I have a book going to publication soon on XGBoost and I just updated the software. Using scikit-learn. So far, getting worse results with gblinear but everything else seems close to normal. Until I get to sparse matrices.
As it stands, I currently cannot use sparse matrices as part of a pipeline using the XGBRegressor. When I changed to LinearRegression, it worked, so I know the issue is not with my code, but with the sparse matrix implementation. Furthermore, it worked before when I had previous versions (say 8 months old) installed on the computer.

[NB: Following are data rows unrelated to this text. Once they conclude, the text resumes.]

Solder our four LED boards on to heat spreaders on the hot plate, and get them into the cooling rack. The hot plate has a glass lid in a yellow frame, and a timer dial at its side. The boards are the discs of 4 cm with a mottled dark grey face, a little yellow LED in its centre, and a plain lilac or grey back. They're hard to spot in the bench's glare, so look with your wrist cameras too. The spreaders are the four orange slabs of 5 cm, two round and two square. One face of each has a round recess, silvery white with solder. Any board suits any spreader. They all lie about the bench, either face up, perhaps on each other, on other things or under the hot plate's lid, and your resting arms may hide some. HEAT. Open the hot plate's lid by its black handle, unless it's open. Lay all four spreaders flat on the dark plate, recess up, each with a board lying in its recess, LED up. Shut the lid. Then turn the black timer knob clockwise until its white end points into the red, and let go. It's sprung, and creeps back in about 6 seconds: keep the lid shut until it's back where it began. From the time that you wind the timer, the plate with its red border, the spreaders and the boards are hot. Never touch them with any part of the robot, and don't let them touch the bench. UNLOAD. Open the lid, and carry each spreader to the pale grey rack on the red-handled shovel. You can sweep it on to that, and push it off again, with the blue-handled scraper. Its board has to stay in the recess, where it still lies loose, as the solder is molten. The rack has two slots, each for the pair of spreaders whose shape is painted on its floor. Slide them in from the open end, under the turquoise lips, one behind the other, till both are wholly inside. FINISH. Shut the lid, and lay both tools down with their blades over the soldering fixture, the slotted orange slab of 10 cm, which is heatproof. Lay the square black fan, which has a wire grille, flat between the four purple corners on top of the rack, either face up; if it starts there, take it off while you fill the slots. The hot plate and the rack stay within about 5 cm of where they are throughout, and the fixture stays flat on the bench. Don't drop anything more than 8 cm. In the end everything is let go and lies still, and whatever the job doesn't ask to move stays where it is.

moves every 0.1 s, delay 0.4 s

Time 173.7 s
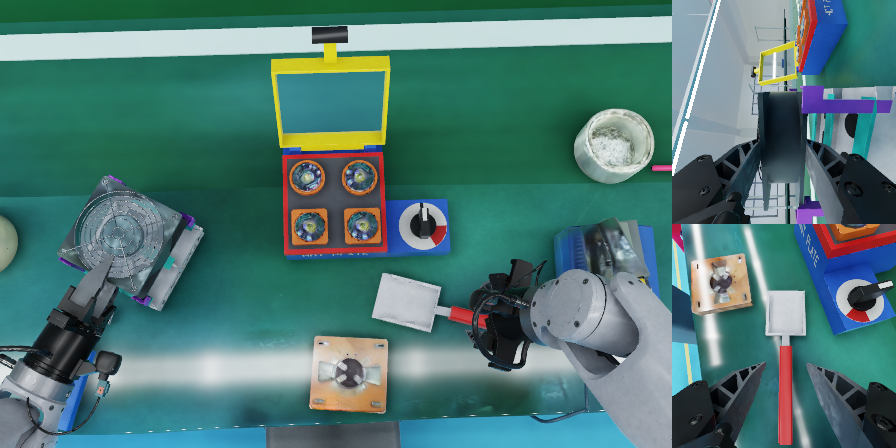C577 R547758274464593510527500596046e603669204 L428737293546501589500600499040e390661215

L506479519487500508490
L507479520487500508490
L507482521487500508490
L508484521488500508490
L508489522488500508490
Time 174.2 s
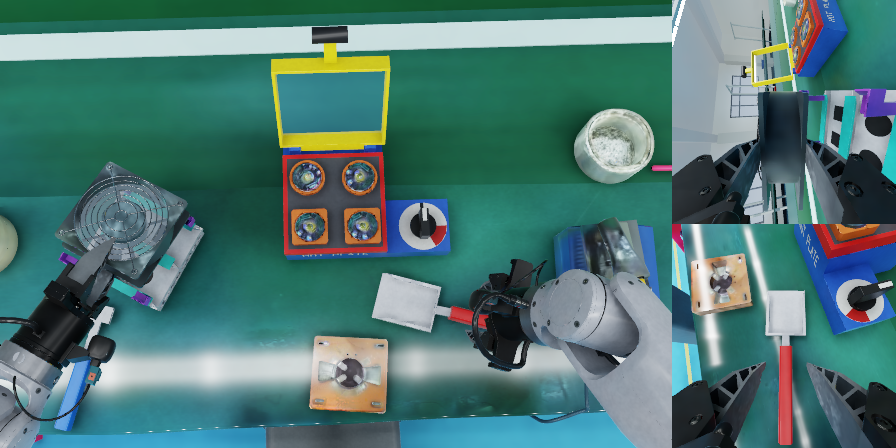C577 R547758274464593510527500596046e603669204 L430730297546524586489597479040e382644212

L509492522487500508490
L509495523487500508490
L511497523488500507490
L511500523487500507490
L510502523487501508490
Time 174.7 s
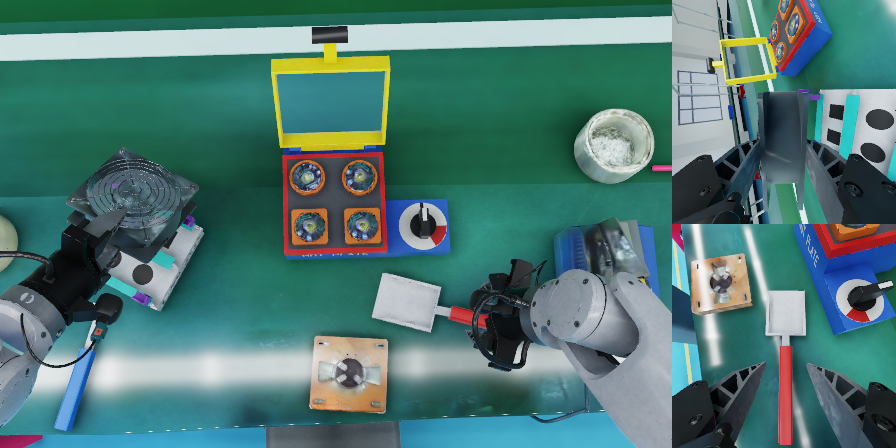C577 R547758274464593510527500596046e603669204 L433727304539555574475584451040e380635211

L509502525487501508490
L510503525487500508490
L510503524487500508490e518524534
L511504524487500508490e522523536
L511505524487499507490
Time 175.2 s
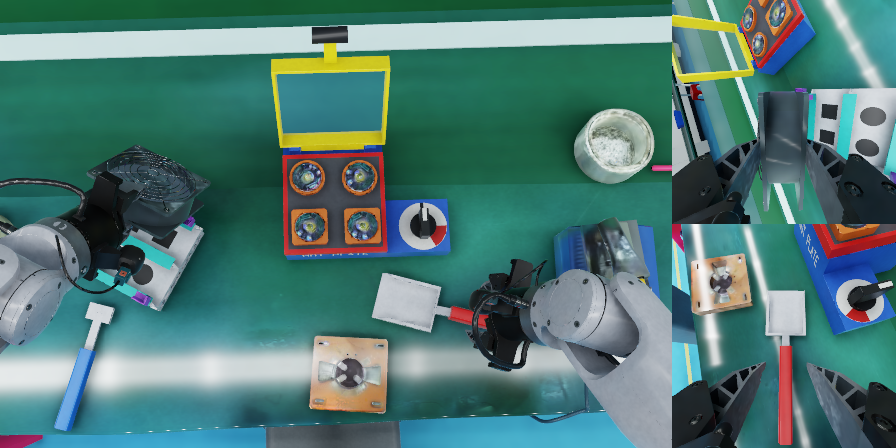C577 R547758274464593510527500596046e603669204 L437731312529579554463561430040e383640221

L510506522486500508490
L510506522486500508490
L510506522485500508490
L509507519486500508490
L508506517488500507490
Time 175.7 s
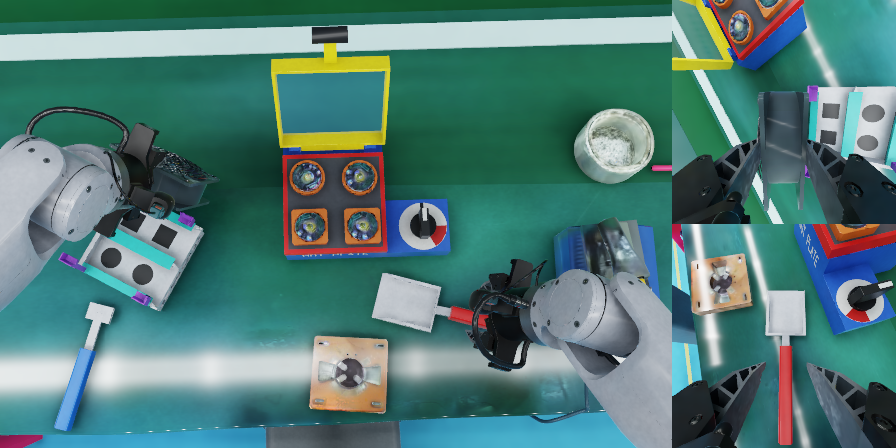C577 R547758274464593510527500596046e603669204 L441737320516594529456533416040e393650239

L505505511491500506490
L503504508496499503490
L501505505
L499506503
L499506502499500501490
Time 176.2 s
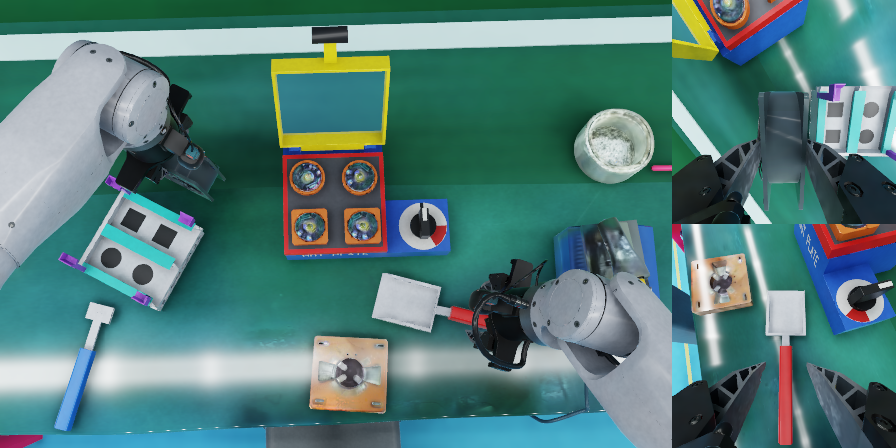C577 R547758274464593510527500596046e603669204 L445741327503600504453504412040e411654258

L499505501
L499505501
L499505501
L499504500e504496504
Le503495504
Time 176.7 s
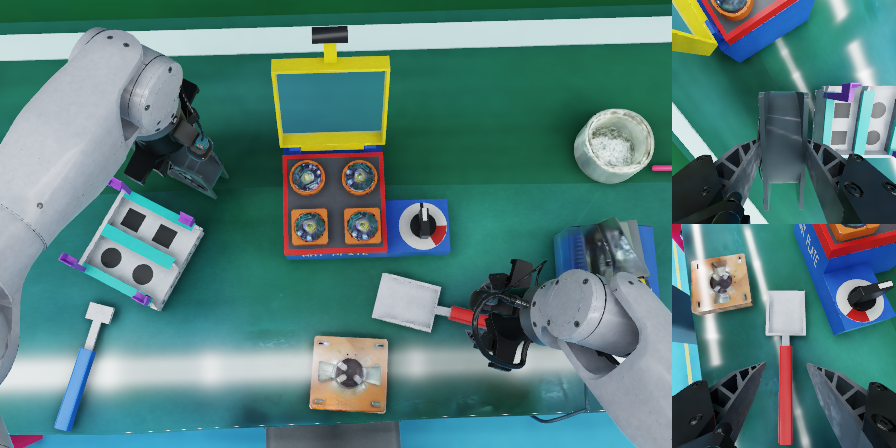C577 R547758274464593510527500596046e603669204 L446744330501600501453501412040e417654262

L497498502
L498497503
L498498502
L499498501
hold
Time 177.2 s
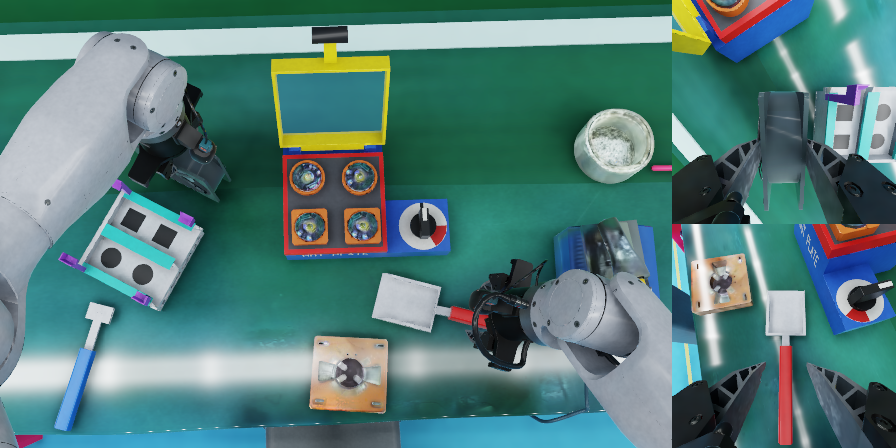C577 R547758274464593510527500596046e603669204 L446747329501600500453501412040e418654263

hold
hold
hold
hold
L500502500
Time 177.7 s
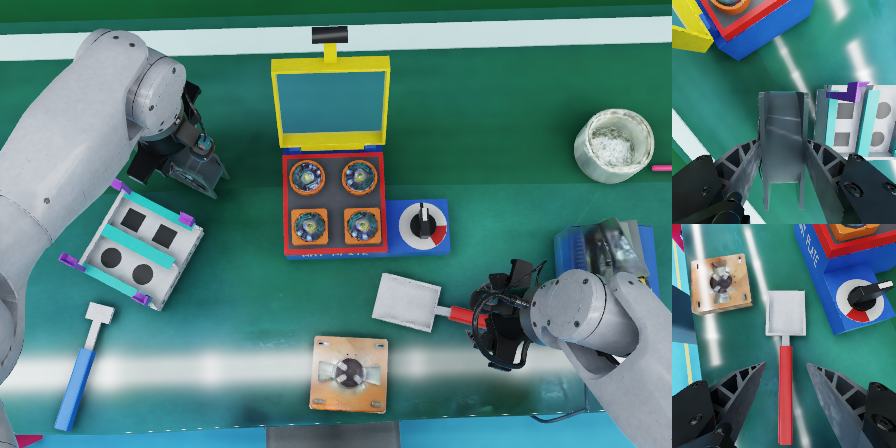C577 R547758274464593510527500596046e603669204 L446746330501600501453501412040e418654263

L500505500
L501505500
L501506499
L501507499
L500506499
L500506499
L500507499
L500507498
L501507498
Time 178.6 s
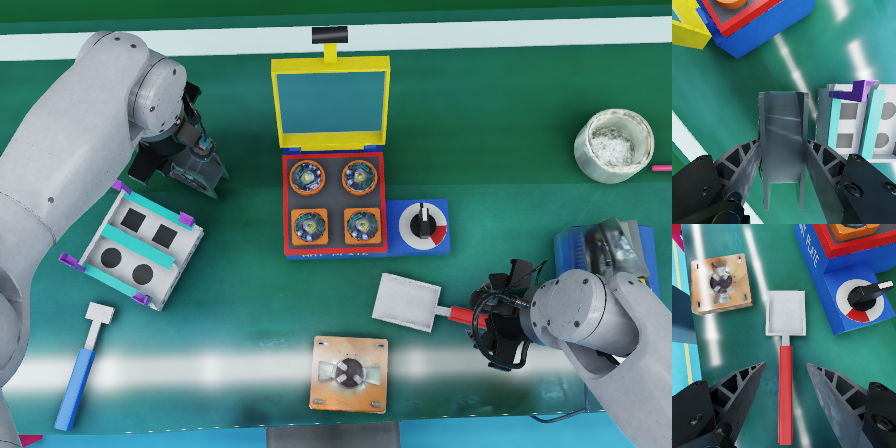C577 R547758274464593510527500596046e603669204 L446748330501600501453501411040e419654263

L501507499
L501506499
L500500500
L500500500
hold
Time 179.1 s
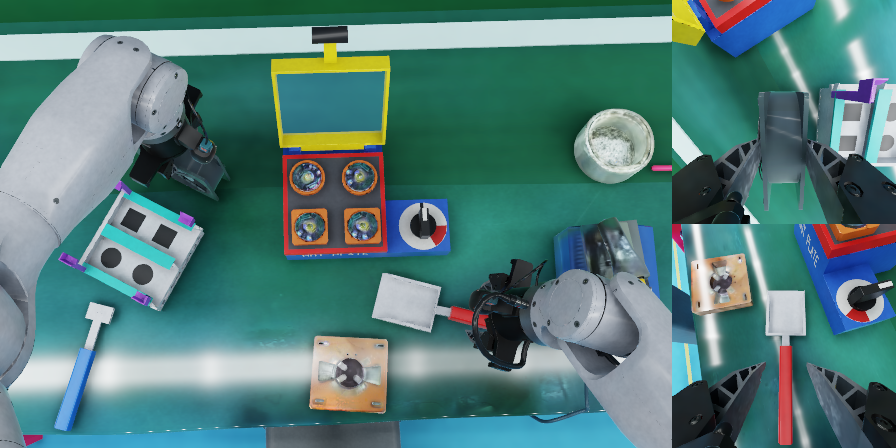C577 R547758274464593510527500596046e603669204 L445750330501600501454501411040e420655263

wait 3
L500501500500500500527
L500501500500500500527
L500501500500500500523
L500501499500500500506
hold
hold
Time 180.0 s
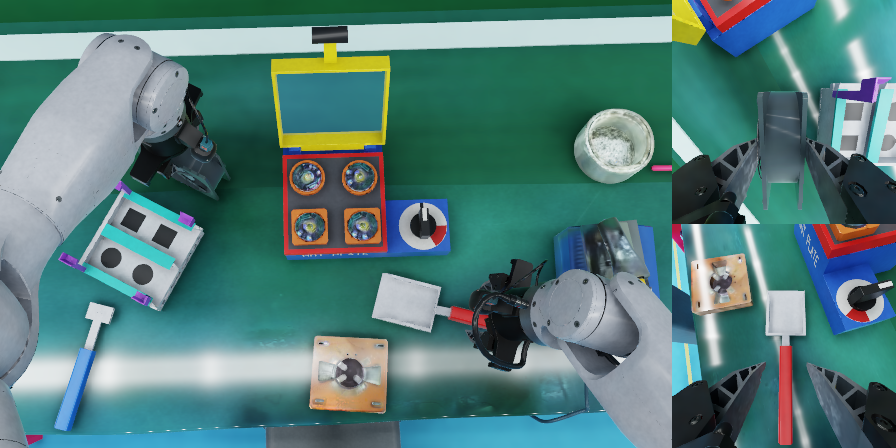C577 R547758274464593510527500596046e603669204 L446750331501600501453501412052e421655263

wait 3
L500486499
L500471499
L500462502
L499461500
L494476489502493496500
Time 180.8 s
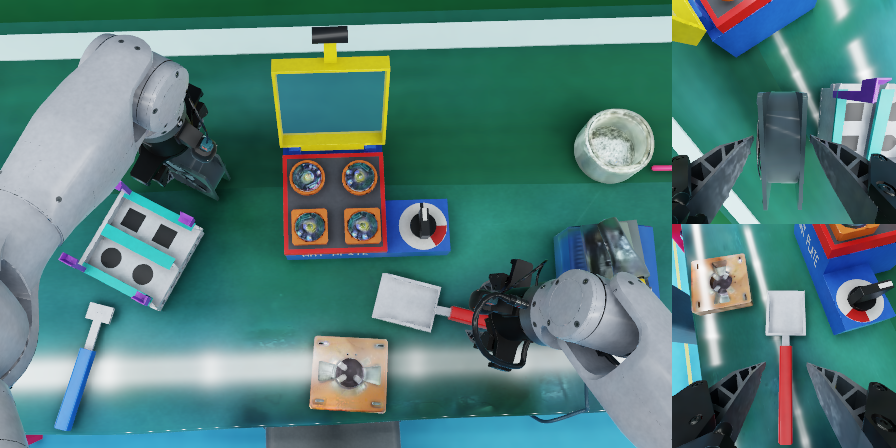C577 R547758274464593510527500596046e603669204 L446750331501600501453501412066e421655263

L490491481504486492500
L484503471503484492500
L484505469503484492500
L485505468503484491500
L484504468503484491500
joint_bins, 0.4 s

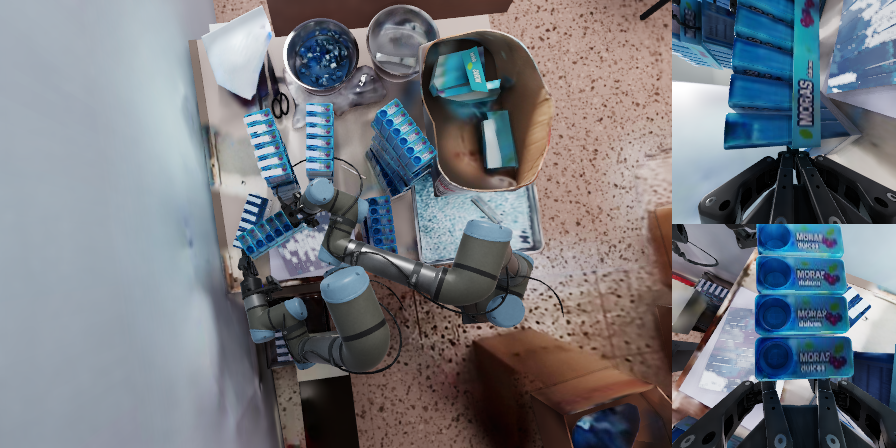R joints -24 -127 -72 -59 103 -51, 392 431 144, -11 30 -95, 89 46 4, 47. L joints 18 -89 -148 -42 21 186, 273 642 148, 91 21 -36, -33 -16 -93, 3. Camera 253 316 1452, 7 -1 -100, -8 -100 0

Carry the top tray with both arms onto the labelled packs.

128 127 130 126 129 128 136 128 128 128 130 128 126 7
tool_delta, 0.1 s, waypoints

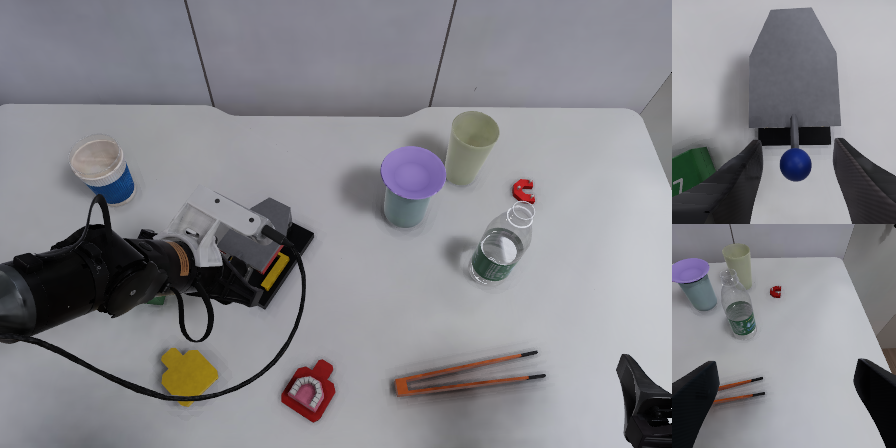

I could really use help as I have a deadline coming. It would take a lot of code to get to the point of running the pipeline (can provide if essential), but here is the error:
TypeError Traceback (most recent call last)
in
1 model = XGBRegressor(max_depth=2, min_child_weight=3, subsample=0.9, colsample_bytree=0.8, gamma=2, objective=‘reg:squarederror’)
----> 2 model.fit(X_train_transformed, y_train)
3 y_pred = model.predict(X_test_transformed)
4 rmse = MSE(y_pred, y_test)**0.5
5 rmse
~/opt/anaconda3/lib/python3.7/site-packages/xgboost/sklearn.py in fit(self, X, y, sample_weight, base_margin, eval_set, eval_metric, early_stopping_rounds, verbose, xgb_model, sample_weight_eval_set, callbacks)
505 base_margin=base_margin,
506 missing=self.missing,
–> 507 nthread=self.n_jobs)
508
509 evals_result = {}
~/opt/anaconda3/lib/python3.7/site-packages/xgboost/core.py in init(self, data, label, weight, base_margin, missing, silent, feature_names, feature_types, nthread)
436 threads=self.nthread,
437 feature_names=feature_names,
–> 438 feature_types=feature_types)
439 assert handle is not None
440 self.handle = handle
~/opt/anaconda3/lib/python3.7/site-packages/xgboost/data.py in dispatch_data_backend(data, missing, threads, feature_names, feature_types)
528 if _has_array_protocol(data):
529 pass
–> 530 raise TypeError(‘Not supported type for data.’ + str(type(data)))
531
532
TypeError: Not supported type for data.<class ‘scipy.sparse.coo.coo_matrix’>